The Density Dilemma
Every fish farmer faces the same optimization problem: stock more fish to increase total production, or stock fewer to improve individual growth and survival. This tradeoff is governed by carrying capacity — the maximum biomass a system can sustain without environmental degradation. Exceed it, and the biological system collapses: ammonia spikes, oxygen crashes, diseases explode through the stressed population.

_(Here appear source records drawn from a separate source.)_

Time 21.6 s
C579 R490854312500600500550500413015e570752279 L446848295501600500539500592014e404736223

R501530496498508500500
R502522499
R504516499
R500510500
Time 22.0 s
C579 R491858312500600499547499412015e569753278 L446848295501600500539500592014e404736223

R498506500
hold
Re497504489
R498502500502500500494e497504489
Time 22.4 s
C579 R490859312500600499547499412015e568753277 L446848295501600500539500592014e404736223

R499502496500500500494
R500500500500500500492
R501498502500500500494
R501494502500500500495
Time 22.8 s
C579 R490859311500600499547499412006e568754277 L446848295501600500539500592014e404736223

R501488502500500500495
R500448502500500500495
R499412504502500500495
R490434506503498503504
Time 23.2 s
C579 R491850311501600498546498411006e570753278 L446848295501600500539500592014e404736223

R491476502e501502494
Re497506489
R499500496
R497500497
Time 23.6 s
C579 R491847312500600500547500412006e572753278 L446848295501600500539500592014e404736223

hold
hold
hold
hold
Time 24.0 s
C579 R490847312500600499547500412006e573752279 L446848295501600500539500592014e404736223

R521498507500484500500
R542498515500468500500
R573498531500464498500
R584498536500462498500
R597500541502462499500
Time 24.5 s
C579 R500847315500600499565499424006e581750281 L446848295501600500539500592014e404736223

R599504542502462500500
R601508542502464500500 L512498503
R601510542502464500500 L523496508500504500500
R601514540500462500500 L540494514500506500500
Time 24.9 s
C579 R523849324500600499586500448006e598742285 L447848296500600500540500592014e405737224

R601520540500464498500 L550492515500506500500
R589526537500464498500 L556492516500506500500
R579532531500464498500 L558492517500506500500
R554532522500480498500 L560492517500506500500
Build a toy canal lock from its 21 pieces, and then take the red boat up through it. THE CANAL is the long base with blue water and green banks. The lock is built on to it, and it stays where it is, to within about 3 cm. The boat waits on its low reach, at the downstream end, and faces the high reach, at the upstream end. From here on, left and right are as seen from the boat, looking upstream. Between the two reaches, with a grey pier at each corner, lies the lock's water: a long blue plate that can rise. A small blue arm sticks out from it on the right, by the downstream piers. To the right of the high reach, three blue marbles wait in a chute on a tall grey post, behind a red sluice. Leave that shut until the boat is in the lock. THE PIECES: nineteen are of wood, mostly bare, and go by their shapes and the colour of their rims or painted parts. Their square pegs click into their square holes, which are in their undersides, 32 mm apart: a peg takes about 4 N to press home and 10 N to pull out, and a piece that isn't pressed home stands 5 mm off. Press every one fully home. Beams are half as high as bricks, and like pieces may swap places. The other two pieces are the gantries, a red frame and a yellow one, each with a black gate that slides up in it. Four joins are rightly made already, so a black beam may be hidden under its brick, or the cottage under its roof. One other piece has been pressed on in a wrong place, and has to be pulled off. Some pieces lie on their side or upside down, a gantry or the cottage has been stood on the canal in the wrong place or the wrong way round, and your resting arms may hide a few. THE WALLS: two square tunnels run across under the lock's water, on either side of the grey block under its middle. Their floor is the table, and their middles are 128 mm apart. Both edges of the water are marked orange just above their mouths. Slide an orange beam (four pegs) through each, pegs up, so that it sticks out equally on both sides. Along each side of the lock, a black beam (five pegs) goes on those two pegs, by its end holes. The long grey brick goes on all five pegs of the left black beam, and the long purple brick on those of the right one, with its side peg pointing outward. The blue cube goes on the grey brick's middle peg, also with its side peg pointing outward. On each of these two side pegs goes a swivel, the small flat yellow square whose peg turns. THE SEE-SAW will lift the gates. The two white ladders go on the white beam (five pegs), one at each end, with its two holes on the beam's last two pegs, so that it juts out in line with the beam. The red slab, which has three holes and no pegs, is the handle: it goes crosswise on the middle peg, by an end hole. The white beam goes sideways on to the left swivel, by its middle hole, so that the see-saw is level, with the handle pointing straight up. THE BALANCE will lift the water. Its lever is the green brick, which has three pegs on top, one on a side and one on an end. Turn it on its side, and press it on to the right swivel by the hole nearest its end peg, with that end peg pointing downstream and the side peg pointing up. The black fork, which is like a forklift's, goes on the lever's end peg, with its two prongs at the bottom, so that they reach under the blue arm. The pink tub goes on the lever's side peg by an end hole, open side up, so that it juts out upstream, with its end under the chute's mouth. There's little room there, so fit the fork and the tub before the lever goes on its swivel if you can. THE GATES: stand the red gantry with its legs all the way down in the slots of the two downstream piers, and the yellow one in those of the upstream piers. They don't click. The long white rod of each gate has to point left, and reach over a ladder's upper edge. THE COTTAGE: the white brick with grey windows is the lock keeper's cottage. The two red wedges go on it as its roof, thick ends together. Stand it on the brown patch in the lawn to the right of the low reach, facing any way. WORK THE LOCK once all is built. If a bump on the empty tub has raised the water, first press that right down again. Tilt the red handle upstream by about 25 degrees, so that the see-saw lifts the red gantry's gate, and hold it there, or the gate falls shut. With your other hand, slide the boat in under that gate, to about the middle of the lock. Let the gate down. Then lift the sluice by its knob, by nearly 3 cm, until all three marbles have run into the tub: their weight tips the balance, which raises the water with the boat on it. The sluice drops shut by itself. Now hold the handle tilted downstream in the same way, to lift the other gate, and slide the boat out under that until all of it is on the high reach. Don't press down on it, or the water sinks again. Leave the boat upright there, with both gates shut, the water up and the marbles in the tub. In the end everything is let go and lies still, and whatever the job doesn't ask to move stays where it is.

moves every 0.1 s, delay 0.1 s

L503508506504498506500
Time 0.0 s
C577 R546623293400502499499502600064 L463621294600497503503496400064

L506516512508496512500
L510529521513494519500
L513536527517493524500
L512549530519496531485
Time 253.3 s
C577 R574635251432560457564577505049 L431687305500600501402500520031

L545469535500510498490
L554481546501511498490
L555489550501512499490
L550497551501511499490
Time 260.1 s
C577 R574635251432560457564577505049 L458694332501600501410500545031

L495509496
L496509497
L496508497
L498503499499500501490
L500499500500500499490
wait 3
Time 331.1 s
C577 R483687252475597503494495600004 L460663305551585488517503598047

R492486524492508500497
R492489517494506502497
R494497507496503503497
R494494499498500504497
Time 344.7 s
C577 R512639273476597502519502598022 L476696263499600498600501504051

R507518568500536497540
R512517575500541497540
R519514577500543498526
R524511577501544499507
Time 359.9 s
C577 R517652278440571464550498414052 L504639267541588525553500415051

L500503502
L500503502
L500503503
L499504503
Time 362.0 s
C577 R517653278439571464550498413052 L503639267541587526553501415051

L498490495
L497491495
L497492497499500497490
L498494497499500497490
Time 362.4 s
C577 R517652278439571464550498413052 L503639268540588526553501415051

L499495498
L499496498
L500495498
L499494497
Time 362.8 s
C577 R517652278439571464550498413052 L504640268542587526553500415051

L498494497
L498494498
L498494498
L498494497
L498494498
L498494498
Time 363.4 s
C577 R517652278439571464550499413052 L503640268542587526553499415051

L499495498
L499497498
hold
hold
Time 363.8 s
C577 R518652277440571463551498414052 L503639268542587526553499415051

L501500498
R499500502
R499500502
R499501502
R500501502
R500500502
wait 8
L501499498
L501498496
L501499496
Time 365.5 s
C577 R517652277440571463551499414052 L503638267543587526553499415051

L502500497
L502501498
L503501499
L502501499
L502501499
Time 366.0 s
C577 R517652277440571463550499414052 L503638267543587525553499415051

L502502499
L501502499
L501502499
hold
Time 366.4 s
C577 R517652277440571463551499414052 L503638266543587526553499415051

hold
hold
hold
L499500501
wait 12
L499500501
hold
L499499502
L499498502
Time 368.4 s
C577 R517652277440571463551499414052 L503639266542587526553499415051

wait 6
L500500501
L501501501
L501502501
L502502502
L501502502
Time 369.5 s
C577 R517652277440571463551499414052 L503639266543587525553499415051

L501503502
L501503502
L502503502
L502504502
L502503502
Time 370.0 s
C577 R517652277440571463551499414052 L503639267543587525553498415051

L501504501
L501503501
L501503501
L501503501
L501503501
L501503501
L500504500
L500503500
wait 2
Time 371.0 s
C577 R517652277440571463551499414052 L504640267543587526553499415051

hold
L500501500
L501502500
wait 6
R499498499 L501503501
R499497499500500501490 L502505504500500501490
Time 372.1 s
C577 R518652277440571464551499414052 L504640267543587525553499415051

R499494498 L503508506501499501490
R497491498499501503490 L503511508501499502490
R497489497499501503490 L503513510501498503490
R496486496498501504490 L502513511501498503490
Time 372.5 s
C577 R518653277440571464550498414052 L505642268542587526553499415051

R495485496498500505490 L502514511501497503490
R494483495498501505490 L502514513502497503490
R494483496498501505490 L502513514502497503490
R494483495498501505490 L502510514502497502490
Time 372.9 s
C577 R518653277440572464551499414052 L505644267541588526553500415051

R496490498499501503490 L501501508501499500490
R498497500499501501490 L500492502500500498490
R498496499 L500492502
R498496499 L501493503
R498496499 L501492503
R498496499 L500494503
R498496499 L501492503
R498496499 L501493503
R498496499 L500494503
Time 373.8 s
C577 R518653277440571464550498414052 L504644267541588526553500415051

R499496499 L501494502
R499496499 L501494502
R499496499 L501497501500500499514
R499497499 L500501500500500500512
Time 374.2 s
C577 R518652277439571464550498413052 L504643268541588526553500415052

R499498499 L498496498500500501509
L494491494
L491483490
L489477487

Logistic Growth in Confined Systems
Fish populations in aquaculture follow logistic growth curves. Growth is nearly exponential when biomass is far below carrying capacity, but decelerates sharply as biomass approaches the system limit. At carrying capacity, growth effectively stops — all metabolic energy goes to maintenance rather than tissue accretion. Skilled farmers harvest before this plateau, maximizing the period of rapid, efficient growth.
Mortality Cascades
Overcrowding does not cause gradual, predictable losses. Instead, it triggers cascading failures: elevated ammonia weakens immune systems, opportunistic bacteria proliferate in the organic-rich water, and one sick fish infects hundreds of crowded neighbors. A single disease event in an overstocked pond can kill 50–80% of fish within days — erasing months of investment overnight.
Finding the Sweet Spot
This simulation models biomass accumulation using density-dependent logistic growth with a survival function that degrades as biomass approaches carrying capacity. Adjust stocking density and system capacity to find the configuration that maximizes total production. Notice that maximum biomass does not equal maximum profit — the best economic result often comes at 60–80% of maximum achievable density.